Memorie, arguzie ripescate nel folto di una vita mai paga e avida di lavoro, scritture, teatro, vita mai in sosta e mai priva di donne capaci di sedurre e dunque di allontanarlo dalla solitudine: Sacha Guitry (1855-1957), autore di oltre cento commedie, trenta film, novecento articoli per giornali e riviste, di un libro di versi e di un solo romanzo. Memorie di un baro, celebrativo del gioco e di alcune città il cui carattere inducono in tentazione e svariate infatuazioni abbandonandosi a vie, piazze e anfratti da cui trarre ogni sorta di schizzi, bozzetti e aforismi penetranti. Guitry disse che scriveva commedie pur non essendo il suo mestiere, più giusto definirsi disegnatore, e infine attore. Attore del suo teatro, nemico giurato del dramma e cultore indefesso di ironia e sorriso. Ammiratore di Feydeau, la cui moglie lo fece innamorare da ragazzino, avrebbe voluto impadronirsi di un pubblico di imbecilli per trasformarli in pubblico intelligente tramite le occasioni a loro offerte in prima persona. Un’insaziabile vena protagonista lo rende ai nostri occhi labirintico, oltranzista, chiacchierone, perfino antipatico a cui non far mancare alcuni storcimenti di naso se è vero che lo sterminatore feldmaresciallo Göring (ce ne informa l’immancabile Scaraffia) amò molto Memorie di un baro e volle conoscerne l’autore.

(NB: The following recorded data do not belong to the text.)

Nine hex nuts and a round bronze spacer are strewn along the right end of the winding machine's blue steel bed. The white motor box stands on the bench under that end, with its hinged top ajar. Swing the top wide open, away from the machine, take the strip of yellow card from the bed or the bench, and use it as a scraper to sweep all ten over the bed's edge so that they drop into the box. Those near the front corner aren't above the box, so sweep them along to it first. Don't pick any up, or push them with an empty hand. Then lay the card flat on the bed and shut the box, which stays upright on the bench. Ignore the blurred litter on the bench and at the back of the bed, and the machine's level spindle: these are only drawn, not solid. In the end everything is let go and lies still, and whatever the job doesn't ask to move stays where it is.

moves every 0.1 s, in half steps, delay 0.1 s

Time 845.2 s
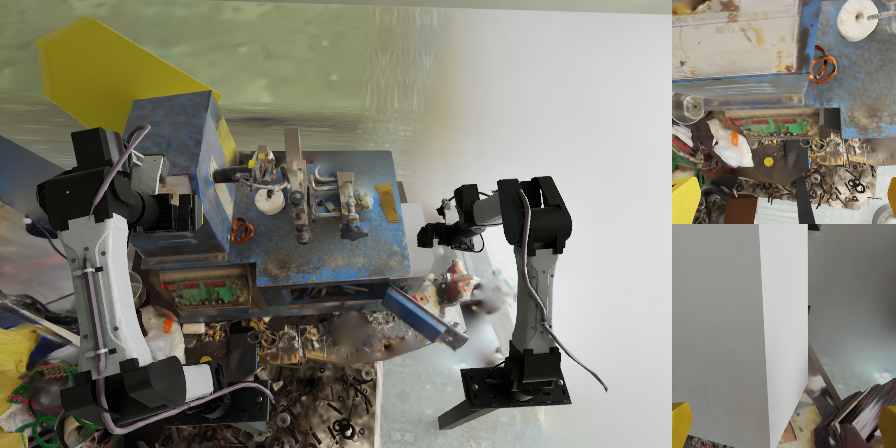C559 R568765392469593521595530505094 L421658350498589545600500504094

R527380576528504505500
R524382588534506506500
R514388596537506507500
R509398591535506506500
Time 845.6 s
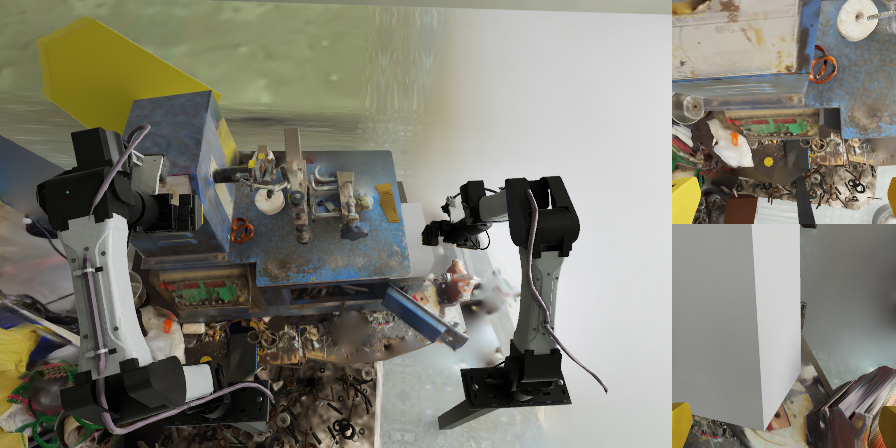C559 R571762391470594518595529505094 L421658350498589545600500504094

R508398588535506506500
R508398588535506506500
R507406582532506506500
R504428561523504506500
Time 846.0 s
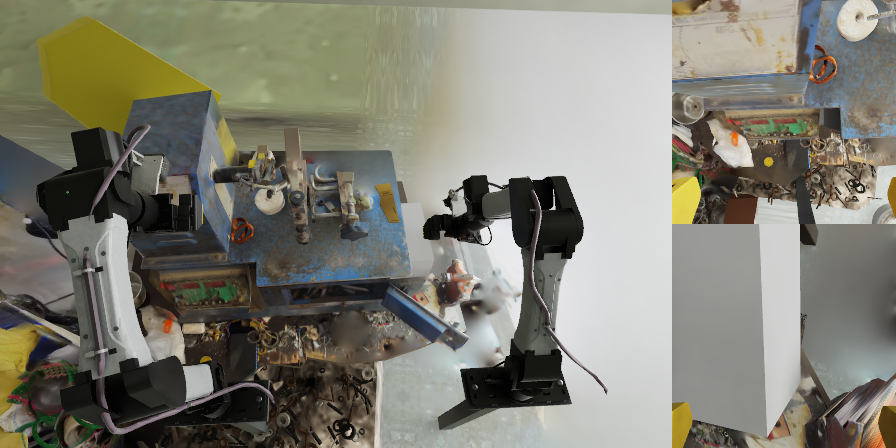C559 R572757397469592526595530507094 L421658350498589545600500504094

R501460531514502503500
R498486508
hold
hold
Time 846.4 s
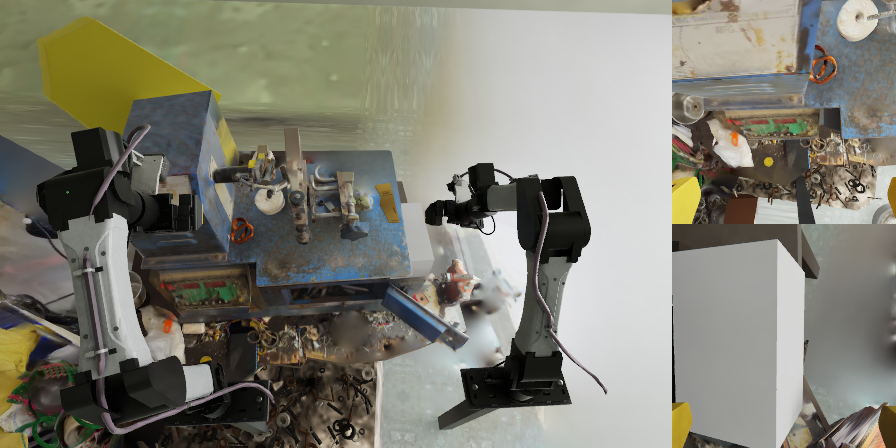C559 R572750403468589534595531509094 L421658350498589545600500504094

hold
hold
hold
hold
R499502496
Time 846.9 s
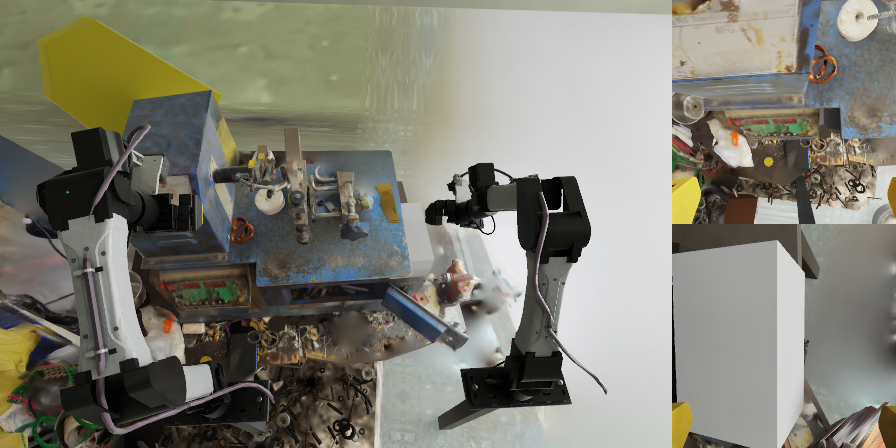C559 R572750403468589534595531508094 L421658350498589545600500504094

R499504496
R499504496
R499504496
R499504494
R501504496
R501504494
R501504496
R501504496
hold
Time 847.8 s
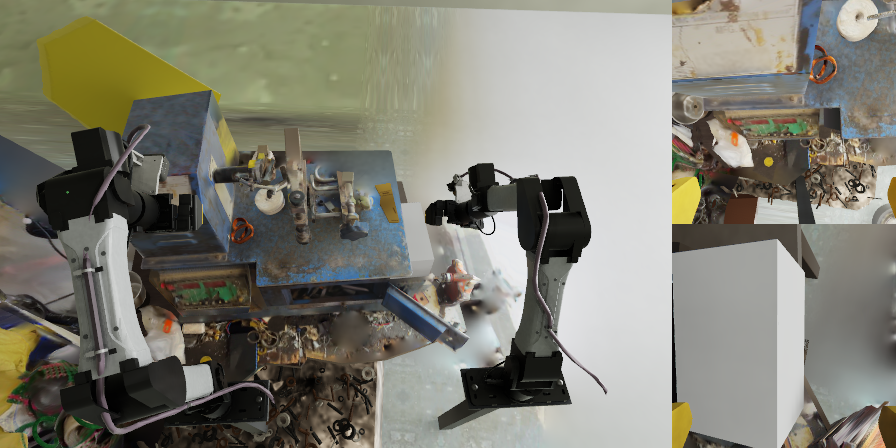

Ma lo spirito francese e libertario di Guitry, unito alla fama conquistata con inequivocabile humour e charme (soprattutto, quest’ultimo, rivolto alle belle donne), gli facevano spesso ottenere la liberazione di prigionieri tenuti in carcere dagli occupanti tedeschi. Il trasporto del romanzo (uscito a puntate nel 1934 sulla rivista “Marianne”, settimanale letterario fondato da Gaston Gallimard) sullo schermo lo diverte come se avesse a che fare con un giocattolo: infatti così considerava il cinema, secondo la postfazione molto informata di Edgardo Franzosini. Questo mischiare realtà e teatro dentro la pellicola trovò in Truffaut, durante la Nouvelle Vague, un sostenitore convinto. Guitry era a conoscenza di quanto le sue ostentazioni trovassero l’ostilità di qualcuno, tuttavia continuò a trasmettere i propri spunti fino alla morte, avido com’era di esorbitanze metropolitane e spettacolarità esibite.
I capitoli del romanzo dedicati a Parigi e Montecarlo (Monaco) valgono sicuramente la lettura, senza contare l’elenco spiritoso dei metodi adottati allo scopo di turlupinare il banco di ogni casinò operante sulla faccia della terra. Parigi, per esempio, contiene tutte le Parigi che ognuno desidera incontrandole durante il girovagare. Tutti “paesotti”, e non quartieri, abitati da chi ne fa davvero parte per nascita, molto meno per adozione. Snobismo a spericolatezza, attitudini che con evidenza piacciono molto a quest’uomo nato a San Pietroburgo (di fronte alla prospettiva Nevskij) a cui non sfugge che per essere definiti davvero parigini bisogna meritare la caricatura da parte di qualcuno. Chissà se tuttora è ancora vero.
Ma è sullo “scoglio” monegasco – così Guitry definisce la geografia del luogo – che il protagonista e baro del romanzo trova una sorta di leggenda. Unici oggetti antichi ritrovati, alcune monete romane: spassoso per un luogo la cui attività principale è quella di far perdere gran quantità di soldi a assidui (e imbelli) frequentatori. Tutti nelle mani di croupier, nati tali per eredità. Lavoro non facile, a cui lo humour nero di Guitry dedica una messe di pagine eroganti uno spasso assicurato. Sacha mette in scena fino all’ultimo giorno la sua verve, montando i propri film nella camera da letto dove faceva bella figura di sé un imponente macchinario. Aiutato da morfina e medicinali nel combattere la malattia alla colonna vertebrale, muore a Parigi nell’estate del 1957. Come s’era preparato? Ecco: “Negare Dio è come privarsi dell’unico interesse che può avere la morte”.